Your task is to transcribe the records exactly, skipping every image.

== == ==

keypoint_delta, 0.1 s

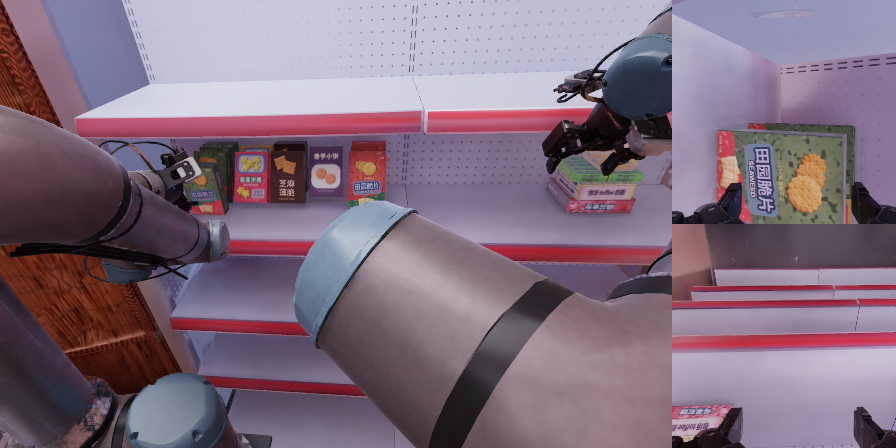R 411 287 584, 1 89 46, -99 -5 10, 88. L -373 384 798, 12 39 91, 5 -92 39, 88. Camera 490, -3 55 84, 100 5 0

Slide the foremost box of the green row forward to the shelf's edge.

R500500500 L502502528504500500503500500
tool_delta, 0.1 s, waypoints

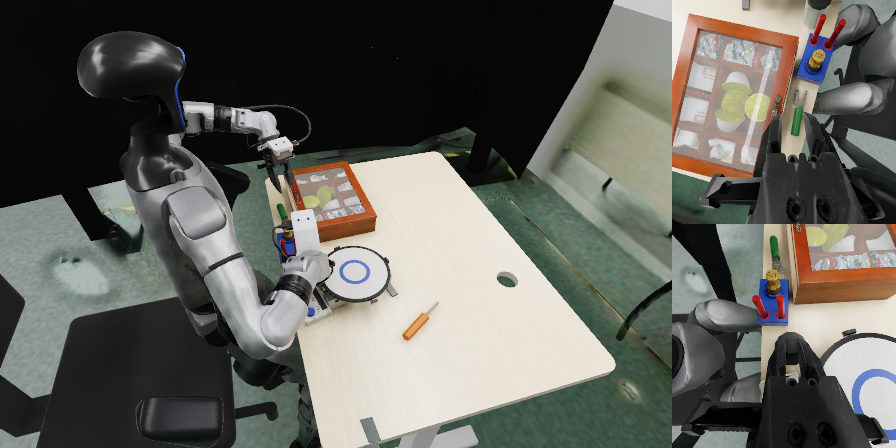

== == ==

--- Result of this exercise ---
keypoint_delta, 0.1 s

R 411 287 584, 1 89 46, -99 -5 10, 88. L -373 384 798, 12 39 91, 5 -92 39, 88. Camera 490, -3 55 84, 100 5 0

Slide the foremost box of the green row forward to the shelf's edge.

R500500500 L502502528504500500503500500
tool_delta, 0.1 s, waypoints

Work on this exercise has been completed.